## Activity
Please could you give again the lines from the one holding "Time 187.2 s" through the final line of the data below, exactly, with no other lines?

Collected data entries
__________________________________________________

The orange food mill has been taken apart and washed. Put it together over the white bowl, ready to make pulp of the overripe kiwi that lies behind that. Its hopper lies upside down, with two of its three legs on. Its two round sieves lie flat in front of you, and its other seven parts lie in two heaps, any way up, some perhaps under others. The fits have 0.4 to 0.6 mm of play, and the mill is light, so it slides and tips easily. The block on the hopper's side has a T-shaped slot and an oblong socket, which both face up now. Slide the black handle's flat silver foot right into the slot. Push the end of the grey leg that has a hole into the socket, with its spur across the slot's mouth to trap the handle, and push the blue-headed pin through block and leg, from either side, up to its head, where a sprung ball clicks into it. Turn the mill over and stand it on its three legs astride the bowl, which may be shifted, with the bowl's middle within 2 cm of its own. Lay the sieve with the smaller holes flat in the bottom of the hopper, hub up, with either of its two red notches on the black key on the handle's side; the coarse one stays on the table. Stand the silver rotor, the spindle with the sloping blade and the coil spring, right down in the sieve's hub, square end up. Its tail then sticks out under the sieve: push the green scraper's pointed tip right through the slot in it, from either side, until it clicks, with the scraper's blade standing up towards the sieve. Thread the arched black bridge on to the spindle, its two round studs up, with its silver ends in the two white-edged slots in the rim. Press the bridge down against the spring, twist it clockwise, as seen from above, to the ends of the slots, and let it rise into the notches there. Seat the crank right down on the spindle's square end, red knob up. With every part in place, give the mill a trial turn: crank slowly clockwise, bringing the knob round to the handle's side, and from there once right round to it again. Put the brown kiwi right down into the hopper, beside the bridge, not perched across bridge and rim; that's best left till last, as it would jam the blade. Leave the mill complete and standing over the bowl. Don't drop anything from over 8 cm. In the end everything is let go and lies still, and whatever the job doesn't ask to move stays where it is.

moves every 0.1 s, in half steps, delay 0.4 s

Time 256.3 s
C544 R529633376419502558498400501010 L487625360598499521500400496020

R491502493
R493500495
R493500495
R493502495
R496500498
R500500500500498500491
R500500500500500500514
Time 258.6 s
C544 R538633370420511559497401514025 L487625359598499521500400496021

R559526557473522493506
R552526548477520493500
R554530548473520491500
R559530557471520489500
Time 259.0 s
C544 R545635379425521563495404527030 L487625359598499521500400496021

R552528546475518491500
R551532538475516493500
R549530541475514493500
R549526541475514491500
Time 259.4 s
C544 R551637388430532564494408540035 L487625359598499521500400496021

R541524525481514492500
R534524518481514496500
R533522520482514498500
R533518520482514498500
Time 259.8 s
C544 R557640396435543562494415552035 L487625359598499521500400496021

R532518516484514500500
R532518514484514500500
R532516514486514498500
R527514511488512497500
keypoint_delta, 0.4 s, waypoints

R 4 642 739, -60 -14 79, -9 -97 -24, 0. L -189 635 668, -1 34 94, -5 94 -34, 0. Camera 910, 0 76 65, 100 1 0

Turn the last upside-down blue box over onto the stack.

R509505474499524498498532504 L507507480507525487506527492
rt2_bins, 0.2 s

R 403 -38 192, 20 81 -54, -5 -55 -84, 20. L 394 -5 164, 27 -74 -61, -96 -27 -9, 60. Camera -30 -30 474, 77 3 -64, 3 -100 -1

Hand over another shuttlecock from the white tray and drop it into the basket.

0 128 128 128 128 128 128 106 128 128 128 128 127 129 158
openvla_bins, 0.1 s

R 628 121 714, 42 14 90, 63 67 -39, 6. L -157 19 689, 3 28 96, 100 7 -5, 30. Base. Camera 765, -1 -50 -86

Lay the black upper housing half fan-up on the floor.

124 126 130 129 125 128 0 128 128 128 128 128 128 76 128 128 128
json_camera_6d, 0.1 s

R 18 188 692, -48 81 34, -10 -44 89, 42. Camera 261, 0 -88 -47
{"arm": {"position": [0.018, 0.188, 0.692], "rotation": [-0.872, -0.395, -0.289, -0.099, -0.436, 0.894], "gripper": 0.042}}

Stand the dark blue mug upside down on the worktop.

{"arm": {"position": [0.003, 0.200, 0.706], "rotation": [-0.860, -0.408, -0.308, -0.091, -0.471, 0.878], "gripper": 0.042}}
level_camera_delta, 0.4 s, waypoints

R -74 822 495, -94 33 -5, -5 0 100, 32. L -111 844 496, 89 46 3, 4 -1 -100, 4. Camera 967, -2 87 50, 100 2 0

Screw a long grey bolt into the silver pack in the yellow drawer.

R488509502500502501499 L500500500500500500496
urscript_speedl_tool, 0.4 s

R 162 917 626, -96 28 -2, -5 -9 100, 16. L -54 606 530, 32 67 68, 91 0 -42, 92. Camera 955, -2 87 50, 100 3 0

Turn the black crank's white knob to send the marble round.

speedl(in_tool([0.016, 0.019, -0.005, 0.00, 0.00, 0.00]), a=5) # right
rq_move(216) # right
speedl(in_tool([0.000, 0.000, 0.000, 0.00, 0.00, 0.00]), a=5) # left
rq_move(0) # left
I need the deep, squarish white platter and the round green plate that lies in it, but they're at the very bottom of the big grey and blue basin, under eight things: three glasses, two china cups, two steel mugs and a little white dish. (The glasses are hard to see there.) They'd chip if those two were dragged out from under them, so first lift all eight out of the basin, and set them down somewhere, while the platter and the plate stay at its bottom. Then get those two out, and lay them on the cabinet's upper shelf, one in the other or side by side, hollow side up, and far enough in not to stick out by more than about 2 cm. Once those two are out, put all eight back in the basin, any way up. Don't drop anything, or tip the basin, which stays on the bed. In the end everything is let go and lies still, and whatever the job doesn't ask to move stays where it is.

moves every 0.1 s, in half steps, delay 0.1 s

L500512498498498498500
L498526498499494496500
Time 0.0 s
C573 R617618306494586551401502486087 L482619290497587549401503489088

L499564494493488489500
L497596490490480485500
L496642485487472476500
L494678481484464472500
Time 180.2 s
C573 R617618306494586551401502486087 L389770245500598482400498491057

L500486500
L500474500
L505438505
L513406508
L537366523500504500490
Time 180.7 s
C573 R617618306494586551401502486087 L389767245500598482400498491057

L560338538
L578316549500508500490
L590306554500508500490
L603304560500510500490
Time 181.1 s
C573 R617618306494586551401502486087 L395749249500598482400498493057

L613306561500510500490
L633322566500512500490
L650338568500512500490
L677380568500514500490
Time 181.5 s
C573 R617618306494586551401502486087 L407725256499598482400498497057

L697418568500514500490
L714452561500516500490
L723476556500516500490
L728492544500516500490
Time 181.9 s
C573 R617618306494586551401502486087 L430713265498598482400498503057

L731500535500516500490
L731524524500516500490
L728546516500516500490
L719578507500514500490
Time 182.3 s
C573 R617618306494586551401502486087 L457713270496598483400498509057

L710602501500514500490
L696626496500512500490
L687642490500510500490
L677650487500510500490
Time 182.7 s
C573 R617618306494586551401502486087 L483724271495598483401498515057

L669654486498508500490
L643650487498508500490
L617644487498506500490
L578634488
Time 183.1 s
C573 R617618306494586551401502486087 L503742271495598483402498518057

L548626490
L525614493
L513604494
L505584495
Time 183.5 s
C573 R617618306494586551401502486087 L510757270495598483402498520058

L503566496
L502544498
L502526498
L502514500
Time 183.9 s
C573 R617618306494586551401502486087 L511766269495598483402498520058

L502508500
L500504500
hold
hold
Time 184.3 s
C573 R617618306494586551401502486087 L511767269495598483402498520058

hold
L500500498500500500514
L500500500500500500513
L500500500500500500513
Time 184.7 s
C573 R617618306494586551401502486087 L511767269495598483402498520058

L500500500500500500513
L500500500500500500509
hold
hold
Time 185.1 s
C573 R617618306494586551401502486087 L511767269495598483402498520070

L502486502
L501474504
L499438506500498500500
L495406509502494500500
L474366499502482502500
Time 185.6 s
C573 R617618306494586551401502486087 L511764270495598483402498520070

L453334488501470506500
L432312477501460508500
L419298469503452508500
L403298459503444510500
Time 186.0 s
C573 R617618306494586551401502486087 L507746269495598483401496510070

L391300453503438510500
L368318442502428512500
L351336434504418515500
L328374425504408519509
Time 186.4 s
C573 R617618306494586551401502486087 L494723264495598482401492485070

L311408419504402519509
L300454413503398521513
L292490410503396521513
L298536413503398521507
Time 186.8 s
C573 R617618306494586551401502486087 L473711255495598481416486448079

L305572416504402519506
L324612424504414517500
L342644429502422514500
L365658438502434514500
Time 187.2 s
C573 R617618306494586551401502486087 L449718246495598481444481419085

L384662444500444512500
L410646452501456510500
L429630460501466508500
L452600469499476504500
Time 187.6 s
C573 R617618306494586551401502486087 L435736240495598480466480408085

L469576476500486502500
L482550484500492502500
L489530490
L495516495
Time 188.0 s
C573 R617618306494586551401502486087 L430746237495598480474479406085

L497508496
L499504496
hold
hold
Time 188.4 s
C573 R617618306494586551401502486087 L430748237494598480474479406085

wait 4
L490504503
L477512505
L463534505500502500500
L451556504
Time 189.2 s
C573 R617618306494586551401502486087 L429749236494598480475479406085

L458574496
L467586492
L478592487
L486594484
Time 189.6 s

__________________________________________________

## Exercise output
Time 187.2 s
C573 R617618306494586551401502486087 L449718246495598481444481419085

L384662444500444512500
L410646452501456510500
L429630460501466508500
L452600469499476504500
Time 187.6 s
C573 R617618306494586551401502486087 L435736240495598480466480408085

L469576476500486502500
L482550484500492502500
L489530490
L495516495
Time 188.0 s
C573 R617618306494586551401502486087 L430746237495598480474479406085

L497508496
L499504496
hold
hold
Time 188.4 s
C573 R617618306494586551401502486087 L430748237494598480474479406085

wait 4
L490504503
L477512505
L463534505500502500500
L451556504
Time 189.2 s
C573 R617618306494586551401502486087 L429749236494598480475479406085

L458574496
L467586492
L478592487
L486594484
Time 189.6 s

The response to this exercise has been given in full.